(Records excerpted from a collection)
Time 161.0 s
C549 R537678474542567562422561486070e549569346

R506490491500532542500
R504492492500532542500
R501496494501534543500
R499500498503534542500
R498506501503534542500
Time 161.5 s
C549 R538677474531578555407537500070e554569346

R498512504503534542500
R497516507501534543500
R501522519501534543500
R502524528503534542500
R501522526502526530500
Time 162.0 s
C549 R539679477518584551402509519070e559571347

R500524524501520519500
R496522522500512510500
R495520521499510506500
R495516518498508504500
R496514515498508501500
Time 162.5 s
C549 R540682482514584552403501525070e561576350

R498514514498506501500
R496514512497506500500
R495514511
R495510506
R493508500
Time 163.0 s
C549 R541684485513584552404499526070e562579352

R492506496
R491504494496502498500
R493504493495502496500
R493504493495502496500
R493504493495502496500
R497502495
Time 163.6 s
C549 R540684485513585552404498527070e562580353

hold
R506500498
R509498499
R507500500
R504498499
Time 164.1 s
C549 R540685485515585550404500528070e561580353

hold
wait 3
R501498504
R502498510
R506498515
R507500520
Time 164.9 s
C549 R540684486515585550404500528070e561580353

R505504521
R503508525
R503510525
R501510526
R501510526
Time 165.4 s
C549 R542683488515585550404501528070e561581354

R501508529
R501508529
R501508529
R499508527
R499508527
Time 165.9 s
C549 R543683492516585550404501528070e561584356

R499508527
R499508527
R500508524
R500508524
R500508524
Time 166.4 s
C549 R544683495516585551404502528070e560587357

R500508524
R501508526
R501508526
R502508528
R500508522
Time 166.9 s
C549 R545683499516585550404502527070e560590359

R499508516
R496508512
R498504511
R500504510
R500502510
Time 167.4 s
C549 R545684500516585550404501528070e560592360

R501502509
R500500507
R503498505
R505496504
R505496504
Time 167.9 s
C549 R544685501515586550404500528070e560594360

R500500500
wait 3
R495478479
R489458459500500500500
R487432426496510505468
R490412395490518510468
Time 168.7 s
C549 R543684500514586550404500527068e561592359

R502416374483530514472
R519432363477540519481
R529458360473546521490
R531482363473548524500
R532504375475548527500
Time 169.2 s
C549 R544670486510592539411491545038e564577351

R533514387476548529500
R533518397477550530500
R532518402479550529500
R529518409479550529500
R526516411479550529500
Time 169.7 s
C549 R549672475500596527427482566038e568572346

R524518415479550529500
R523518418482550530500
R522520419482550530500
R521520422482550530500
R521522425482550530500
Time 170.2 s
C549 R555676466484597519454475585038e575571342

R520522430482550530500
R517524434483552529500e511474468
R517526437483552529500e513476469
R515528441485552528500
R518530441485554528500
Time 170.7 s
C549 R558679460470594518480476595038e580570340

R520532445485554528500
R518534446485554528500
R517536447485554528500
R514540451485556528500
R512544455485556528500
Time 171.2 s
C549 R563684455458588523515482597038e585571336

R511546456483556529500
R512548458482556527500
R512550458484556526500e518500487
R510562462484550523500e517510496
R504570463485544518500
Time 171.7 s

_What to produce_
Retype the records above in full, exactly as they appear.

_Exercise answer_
Time 161.0 s
C549 R537678474542567562422561486070e549569346

R506490491500532542500
R504492492500532542500
R501496494501534543500
R499500498503534542500
R498506501503534542500
Time 161.5 s
C549 R538677474531578555407537500070e554569346

R498512504503534542500
R497516507501534543500
R501522519501534543500
R502524528503534542500
R501522526502526530500
Time 162.0 s
C549 R539679477518584551402509519070e559571347

R500524524501520519500
R496522522500512510500
R495520521499510506500
R495516518498508504500
R496514515498508501500
Time 162.5 s
C549 R540682482514584552403501525070e561576350

R498514514498506501500
R496514512497506500500
R495514511
R495510506
R493508500
Time 163.0 s
C549 R541684485513584552404499526070e562579352

R492506496
R491504494496502498500
R493504493495502496500
R493504493495502496500
R493504493495502496500
R497502495
Time 163.6 s
C549 R540684485513585552404498527070e562580353

hold
R506500498
R509498499
R507500500
R504498499
Time 164.1 s
C549 R540685485515585550404500528070e561580353

hold
wait 3
R501498504
R502498510
R506498515
R507500520
Time 164.9 s
C549 R540684486515585550404500528070e561580353

R505504521
R503508525
R503510525
R501510526
R501510526
Time 165.4 s
C549 R542683488515585550404501528070e561581354

R501508529
R501508529
R501508529
R499508527
R499508527
Time 165.9 s
C549 R543683492516585550404501528070e561584356

R499508527
R499508527
R500508524
R500508524
R500508524
Time 166.4 s
C549 R544683495516585551404502528070e560587357

R500508524
R501508526
R501508526
R502508528
R500508522
Time 166.9 s
C549 R545683499516585550404502527070e560590359

R499508516
R496508512
R498504511
R500504510
R500502510
Time 167.4 s
C549 R545684500516585550404501528070e560592360

R501502509
R500500507
R503498505
R505496504
R505496504
Time 167.9 s
C549 R544685501515586550404500528070e560594360

R500500500
wait 3
R495478479
R489458459500500500500
R487432426496510505468
R490412395490518510468
Time 168.7 s
C549 R543684500514586550404500527068e561592359

R502416374483530514472
R519432363477540519481
R529458360473546521490
R531482363473548524500
R532504375475548527500
Time 169.2 s
C549 R544670486510592539411491545038e564577351

R533514387476548529500
R533518397477550530500
R532518402479550529500
R529518409479550529500
R526516411479550529500
Time 169.7 s
C549 R549672475500596527427482566038e568572346

R524518415479550529500
R523518418482550530500
R522520419482550530500
R521520422482550530500
R521522425482550530500
Time 170.2 s
C549 R555676466484597519454475585038e575571342

R520522430482550530500
R517524434483552529500e511474468
R517526437483552529500e513476469
R515528441485552528500
R518530441485554528500
Time 170.7 s
C549 R558679460470594518480476595038e580570340

R520532445485554528500
R518534446485554528500
R517536447485554528500
R514540451485556528500
R512544455485556528500
Time 171.2 s
C549 R563684455458588523515482597038e585571336

R511546456483556529500
R512548458482556527500
R512550458484556526500e518500487
R510562462484550523500e517510496
R504570463485544518500
Time 171.7 s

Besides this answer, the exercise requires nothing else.